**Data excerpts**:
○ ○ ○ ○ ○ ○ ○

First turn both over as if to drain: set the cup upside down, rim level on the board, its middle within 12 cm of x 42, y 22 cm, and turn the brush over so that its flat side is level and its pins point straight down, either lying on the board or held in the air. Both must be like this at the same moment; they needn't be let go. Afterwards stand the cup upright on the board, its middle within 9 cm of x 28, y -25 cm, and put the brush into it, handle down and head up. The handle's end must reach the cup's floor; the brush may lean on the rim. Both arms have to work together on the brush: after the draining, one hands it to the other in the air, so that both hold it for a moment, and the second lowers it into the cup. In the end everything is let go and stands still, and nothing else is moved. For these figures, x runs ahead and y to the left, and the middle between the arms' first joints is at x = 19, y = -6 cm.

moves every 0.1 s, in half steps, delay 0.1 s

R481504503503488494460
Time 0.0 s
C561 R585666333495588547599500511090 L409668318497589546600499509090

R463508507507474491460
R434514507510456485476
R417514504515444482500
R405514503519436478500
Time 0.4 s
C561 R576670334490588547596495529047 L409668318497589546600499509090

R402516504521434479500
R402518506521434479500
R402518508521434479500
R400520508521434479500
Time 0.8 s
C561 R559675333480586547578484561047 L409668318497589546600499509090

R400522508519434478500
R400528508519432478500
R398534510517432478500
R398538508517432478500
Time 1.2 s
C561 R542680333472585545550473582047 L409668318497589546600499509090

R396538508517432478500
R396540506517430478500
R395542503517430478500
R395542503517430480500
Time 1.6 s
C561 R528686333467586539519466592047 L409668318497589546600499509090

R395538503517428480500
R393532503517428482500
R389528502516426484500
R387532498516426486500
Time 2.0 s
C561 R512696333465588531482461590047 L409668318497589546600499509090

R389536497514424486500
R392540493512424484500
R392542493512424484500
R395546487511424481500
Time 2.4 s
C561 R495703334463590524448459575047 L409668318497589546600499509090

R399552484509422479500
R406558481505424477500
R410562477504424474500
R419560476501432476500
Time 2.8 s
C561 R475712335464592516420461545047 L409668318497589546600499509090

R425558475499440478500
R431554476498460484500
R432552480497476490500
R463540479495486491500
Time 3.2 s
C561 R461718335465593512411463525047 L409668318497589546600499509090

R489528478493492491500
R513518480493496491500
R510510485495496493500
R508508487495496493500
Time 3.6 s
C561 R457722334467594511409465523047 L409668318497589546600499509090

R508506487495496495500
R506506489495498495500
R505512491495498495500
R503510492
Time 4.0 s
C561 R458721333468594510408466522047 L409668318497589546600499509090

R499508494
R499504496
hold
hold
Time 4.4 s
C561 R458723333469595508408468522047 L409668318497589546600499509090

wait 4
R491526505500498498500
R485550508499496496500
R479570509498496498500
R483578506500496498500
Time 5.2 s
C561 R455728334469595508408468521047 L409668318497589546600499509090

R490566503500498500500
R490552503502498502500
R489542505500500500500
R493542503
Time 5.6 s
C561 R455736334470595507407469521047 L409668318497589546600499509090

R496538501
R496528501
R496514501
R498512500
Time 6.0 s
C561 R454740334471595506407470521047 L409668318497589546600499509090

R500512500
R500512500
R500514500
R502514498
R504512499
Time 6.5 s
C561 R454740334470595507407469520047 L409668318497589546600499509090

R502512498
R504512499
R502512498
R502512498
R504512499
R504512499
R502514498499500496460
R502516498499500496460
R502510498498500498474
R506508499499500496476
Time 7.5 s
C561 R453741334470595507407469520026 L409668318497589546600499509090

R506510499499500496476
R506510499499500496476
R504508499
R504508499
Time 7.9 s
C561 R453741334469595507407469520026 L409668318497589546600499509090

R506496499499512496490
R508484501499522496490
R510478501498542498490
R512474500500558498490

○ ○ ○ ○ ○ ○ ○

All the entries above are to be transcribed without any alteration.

First turn both over as if to drain: set the cup upside down, rim level on the board, its middle within 12 cm of x 42, y 22 cm, and turn the brush over so that its flat side is level and its pins point straight down, either lying on the board or held in the air. Both must be like this at the same moment; they needn't be let go. Afterwards stand the cup upright on the board, its middle within 9 cm of x 28, y -25 cm, and put the brush into it, handle down and head up. The handle's end must reach the cup's floor; the brush may lean on the rim. Both arms have to work together on the brush: after the draining, one hands it to the other in the air, so that both hold it for a moment, and the second lowers it into the cup. In the end everything is let go and stands still, and nothing else is moved. For these figures, x runs ahead and y to the left, and the middle between the arms' first joints is at x = 19, y = -6 cm.

moves every 0.1 s, in half steps, delay 0.1 s

R481504503503488494460
Time 0.0 s
C561 R585666333495588547599500511090 L409668318497589546600499509090

R463508507507474491460
R434514507510456485476
R417514504515444482500
R405514503519436478500
Time 0.4 s
C561 R576670334490588547596495529047 L409668318497589546600499509090

R402516504521434479500
R402518506521434479500
R402518508521434479500
R400520508521434479500
Time 0.8 s
C561 R559675333480586547578484561047 L409668318497589546600499509090

R400522508519434478500
R400528508519432478500
R398534510517432478500
R398538508517432478500
Time 1.2 s
C561 R542680333472585545550473582047 L409668318497589546600499509090

R396538508517432478500
R396540506517430478500
R395542503517430478500
R395542503517430480500
Time 1.6 s
C561 R528686333467586539519466592047 L409668318497589546600499509090

R395538503517428480500
R393532503517428482500
R389528502516426484500
R387532498516426486500
Time 2.0 s
C561 R512696333465588531482461590047 L409668318497589546600499509090

R389536497514424486500
R392540493512424484500
R392542493512424484500
R395546487511424481500
Time 2.4 s
C561 R495703334463590524448459575047 L409668318497589546600499509090

R399552484509422479500
R406558481505424477500
R410562477504424474500
R419560476501432476500
Time 2.8 s
C561 R475712335464592516420461545047 L409668318497589546600499509090

R425558475499440478500
R431554476498460484500
R432552480497476490500
R463540479495486491500
Time 3.2 s
C561 R461718335465593512411463525047 L409668318497589546600499509090

R489528478493492491500
R513518480493496491500
R510510485495496493500
R508508487495496493500
Time 3.6 s
C561 R457722334467594511409465523047 L409668318497589546600499509090

R508506487495496495500
R506506489495498495500
R505512491495498495500
R503510492
Time 4.0 s
C561 R458721333468594510408466522047 L409668318497589546600499509090

R499508494
R499504496
hold
hold
Time 4.4 s
C561 R458723333469595508408468522047 L409668318497589546600499509090

wait 4
R491526505500498498500
R485550508499496496500
R479570509498496498500
R483578506500496498500
Time 5.2 s
C561 R455728334469595508408468521047 L409668318497589546600499509090

R490566503500498500500
R490552503502498502500
R489542505500500500500
R493542503
Time 5.6 s
C561 R455736334470595507407469521047 L409668318497589546600499509090

R496538501
R496528501
R496514501
R498512500
Time 6.0 s
C561 R454740334471595506407470521047 L409668318497589546600499509090

R500512500
R500512500
R500514500
R502514498
R504512499
Time 6.5 s
C561 R454740334470595507407469520047 L409668318497589546600499509090

R502512498
R504512499
R502512498
R502512498
R504512499
R504512499
R502514498499500496460
R502516498499500496460
R502510498498500498474
R506508499499500496476
Time 7.5 s
C561 R453741334470595507407469520026 L409668318497589546600499509090

R506510499499500496476
R506510499499500496476
R504508499
R504508499
Time 7.9 s
C561 R453741334469595507407469520026 L409668318497589546600499509090

R506496499499512496490
R508484501499522496490
R510478501498542498490
R512474500500558498490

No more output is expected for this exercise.